From: dannas on 3 Jun 2010 00:34 "|-|ercules" <radgray123(a)yahoo.com> wrote in message news:86od4nFja0U1(a)mid.individual.net... > The powerset proof is exactly this: > > Assume a large/infinite room full of boxes with fridge magnets in the > boxes that are any natural number, and the boxes have a unique > number written on them. > > "Which box contains the numbers of all the boxes that don't contain their > own number ?" how can I point to a single box, out of an infinity of boxes in an imaginary problem ? you need to reword; Is there a box that contains the numbers of all the boxes that don't contain their own number ?" <snip junk>
From: Virgil on 3 Jun 2010 01:40 In article <hu7dsu$cg4$1(a)news.albasani.net>, "dannas" <invalid(a)invalid.com> wrote: > how can I point to a single box, out of an infinity of boxes in an imaginary > problem ? Use your imaginary hand!
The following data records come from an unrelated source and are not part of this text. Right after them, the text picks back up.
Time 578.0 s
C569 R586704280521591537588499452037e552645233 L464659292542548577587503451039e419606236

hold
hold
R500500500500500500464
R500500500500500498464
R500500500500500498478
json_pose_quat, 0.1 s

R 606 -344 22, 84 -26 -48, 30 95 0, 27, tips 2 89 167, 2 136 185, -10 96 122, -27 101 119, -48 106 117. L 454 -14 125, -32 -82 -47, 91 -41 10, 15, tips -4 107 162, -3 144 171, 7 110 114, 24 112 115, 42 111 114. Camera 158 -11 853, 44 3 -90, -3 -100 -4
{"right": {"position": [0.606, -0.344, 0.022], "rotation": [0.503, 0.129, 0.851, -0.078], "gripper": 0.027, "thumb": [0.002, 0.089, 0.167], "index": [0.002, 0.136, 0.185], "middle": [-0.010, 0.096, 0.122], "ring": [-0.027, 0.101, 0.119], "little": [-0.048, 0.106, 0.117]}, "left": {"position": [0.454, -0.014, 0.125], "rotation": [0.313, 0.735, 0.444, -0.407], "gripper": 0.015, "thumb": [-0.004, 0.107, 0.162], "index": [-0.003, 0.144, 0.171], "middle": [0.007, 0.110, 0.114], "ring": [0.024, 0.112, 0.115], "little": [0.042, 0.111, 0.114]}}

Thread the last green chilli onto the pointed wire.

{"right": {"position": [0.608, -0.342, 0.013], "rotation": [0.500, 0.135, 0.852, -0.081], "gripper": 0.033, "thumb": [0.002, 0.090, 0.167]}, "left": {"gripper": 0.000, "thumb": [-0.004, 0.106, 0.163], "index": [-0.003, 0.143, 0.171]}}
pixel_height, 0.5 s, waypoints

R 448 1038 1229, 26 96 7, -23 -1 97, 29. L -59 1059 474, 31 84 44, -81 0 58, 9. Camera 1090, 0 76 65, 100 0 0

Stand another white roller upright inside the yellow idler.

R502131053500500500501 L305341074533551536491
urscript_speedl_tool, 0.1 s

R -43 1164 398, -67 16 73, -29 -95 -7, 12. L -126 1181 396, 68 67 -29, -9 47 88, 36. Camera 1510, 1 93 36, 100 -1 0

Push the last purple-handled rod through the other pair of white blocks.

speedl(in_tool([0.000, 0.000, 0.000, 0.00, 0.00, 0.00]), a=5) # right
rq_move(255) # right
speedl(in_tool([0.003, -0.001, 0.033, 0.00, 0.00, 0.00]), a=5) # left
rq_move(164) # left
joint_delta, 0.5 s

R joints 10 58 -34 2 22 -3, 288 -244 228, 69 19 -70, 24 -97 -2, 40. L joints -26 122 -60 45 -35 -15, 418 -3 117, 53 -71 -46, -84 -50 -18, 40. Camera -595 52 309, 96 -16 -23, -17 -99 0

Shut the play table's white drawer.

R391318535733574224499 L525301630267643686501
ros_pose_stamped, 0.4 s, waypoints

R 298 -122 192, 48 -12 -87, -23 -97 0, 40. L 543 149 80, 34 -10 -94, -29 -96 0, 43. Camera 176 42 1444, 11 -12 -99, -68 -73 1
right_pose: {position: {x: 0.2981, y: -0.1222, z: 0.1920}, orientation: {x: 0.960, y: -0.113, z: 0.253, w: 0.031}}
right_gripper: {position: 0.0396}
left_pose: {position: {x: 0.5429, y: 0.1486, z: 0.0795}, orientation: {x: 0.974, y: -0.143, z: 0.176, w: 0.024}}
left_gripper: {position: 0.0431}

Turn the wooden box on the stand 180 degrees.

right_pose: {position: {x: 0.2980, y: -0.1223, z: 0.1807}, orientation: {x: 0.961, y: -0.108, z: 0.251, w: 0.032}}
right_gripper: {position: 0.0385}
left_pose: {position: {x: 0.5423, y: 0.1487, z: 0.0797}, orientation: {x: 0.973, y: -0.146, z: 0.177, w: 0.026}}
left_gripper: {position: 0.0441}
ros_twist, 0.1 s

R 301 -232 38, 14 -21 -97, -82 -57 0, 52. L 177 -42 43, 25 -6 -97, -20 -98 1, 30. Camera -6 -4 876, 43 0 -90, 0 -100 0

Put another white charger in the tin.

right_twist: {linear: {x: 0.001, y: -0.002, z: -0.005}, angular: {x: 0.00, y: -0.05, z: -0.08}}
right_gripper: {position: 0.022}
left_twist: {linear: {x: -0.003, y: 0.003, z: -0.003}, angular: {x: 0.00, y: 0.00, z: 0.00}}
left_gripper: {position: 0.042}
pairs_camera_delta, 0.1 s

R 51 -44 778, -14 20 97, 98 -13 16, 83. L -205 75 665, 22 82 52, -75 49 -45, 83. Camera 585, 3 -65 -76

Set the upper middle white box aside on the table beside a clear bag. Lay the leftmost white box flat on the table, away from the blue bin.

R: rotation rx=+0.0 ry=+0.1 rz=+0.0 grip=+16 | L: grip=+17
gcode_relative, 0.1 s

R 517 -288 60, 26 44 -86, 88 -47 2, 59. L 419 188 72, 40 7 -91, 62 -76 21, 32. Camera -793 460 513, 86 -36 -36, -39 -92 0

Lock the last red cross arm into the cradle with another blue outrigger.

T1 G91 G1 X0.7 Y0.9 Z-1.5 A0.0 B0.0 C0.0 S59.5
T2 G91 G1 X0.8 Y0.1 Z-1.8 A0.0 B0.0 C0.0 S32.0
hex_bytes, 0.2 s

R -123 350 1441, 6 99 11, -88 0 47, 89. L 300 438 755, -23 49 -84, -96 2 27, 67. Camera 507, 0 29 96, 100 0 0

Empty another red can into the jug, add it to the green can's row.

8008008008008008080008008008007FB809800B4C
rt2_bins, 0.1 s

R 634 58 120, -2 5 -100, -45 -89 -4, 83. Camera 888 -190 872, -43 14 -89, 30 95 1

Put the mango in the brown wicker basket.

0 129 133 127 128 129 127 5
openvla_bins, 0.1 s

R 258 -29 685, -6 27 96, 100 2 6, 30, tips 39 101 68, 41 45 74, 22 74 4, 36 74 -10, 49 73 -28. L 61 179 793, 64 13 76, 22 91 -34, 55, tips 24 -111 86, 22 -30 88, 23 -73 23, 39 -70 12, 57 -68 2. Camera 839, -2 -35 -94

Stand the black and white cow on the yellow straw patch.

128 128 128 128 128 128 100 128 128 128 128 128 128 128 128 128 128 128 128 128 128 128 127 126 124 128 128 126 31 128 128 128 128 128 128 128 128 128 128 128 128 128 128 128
From: George Greene on 3 Jun 2010 01:47 On Jun 3, 12:34 am, "dannas" <inva...(a)invalid.com> wrote: > how can I point to a single box, out of an infinity of boxes in an imaginary > problem ? With its NUMBER, THAT's how. Every box has a natural number on it, as a label. No two boxes have the same number and every natural number is on some box. Actually, you could just dispense with the numbers altogether simply by setting up the boxes in 1 straight line and COUNTING.
From: |-|ercules on 3 Jun 2010 02:29
"George Greene" <greeneg(a)email.unc.edu> wrote ... > On Jun 3, 12:34 am, "dannas" <inva...(a)invalid.com> wrote: >> how can I point to a single box, out of an infinity of boxes in an imaginary >> problem ? > > With its NUMBER, THAT's how. > Every box has a natural number on it, as a label. > No two boxes have the same number and every natural number is on some > box. > Actually, you could just dispense with the numbers altogether simply > by setting > up the boxes in 1 straight line and COUNTING. Thanks George. Care to answer: 1/ is there a box that contains the numbers of all the boxes that don't contain their own number? and 2/ Can the result of 1/ be used to prove the existence of higher infinities? Everyone here is chatting about how smart they are and how my theories are all junk, but no one is answering any of my questions. I'll bet $100 someone replies to the last paragraph while ignoring the 2 questions! Herc |